Health Politics And CBD
https://healthpolitics.org/
Health and Politics and CBD
And now the politics seem to be lining up behind it too. The farm lobby has been making its case–some two-thirds of U.S. hemp farming is in service of CBD and Bulk Delta 8 THC –and both houses of Congress have issued letters telling the FDA it needs to change its approach to regulating the substance, given that the marketplace has already exploded.
The agency was set on a collision course with CBD last summer, when it approved GW Pharmaceuticals’ prescription drug Epidiolex, which contains lab-synthesized CBD, for the treatment of a form of epilepsy. This creates a quandary: though commercially available CBD products are not the same as Epidiolex, many are marketed as having the same amount of CBD. But by law, FDA-approved medicines can’t also be sold as dietary supplements or food additives. That means, in theory, the agency could enforce a ban on all those gummy bears and other edible CBD products currently on the market. The politics of Health for CBD and Delta 8 THC is changing rapidly due to the recent call for the federal legalization of marijuana products.

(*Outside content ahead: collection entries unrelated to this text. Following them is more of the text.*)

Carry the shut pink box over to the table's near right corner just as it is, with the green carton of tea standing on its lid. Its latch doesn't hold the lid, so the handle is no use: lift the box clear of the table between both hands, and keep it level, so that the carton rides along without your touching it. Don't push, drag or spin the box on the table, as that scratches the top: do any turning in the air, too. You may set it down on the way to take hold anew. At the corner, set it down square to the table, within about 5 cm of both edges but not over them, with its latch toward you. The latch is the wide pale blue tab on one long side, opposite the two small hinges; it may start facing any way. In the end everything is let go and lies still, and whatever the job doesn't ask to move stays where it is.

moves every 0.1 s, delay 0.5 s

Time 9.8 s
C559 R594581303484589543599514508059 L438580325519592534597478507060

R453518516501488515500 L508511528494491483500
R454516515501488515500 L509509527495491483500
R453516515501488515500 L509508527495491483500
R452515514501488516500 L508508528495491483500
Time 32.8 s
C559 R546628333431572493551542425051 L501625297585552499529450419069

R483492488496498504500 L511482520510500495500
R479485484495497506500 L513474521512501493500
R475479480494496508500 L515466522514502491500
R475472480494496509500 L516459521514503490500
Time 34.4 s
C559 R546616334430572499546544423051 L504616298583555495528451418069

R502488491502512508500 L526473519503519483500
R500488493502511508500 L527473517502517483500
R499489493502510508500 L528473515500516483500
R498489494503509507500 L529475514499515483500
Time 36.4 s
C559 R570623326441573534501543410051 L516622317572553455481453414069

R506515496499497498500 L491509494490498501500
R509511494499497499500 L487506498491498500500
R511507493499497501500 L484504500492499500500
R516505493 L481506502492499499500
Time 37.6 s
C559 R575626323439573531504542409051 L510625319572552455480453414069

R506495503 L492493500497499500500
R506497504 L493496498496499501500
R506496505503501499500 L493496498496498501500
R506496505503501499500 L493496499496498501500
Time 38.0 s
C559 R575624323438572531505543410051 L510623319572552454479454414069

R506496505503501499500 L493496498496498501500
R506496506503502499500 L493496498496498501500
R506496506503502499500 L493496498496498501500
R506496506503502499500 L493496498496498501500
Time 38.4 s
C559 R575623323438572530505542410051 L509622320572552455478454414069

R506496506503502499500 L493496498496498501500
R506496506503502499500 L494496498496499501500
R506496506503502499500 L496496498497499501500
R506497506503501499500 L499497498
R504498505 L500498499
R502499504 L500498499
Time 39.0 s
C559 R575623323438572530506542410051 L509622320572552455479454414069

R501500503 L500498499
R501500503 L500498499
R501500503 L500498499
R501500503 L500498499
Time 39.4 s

Yet the FDA hasn’t stopped the CBD boom, which leads many to believe it considers the compound safe, if not necessarily beneficial. The World Health Organization has stated that “no public health problems have been associated with the use of pure CBD,” and a mounting body of peer-reviewed evidence suggests the same.
So why not classify CBD as “generally recognized as safe,” like vitamin B12 or caffeine? Some analysts think the FDA is concerned about protecting the integrity of its drug approval process. “If the FDA just said, ‘Never mind, we’ll make all CBD legal to be marketed as a dietary supplement,’ it would be a disincentive for pharmaceutical companies to continue to do clinical research and trials,” says Rod Kight, a North Carolina–based lawyer who represents CBD companies nationwide. An FDA spokesperson confirmed to TIME that the agency is “interested” in how the incentives for the development of cannabis-derived drugs could be affected if “the commercial availability of products with these compounds, such as foods and dietary supplements, were to become significantly more widespread.”
So the likeliest way forward may be a bifurcated path. On the first, more exclusive, the route will be Epidiolex and other lab-made prescription drugs. Lining the other byway will be a bazaar of hemp-derived products–the gummies and muscle rubs. GW Pharmaceuticals, for one, has said it supports this model. “It’s already too late to put this genie back in the bottle,” Dr. Peter Lurie, head of the Center for Science in the Public Interest, says.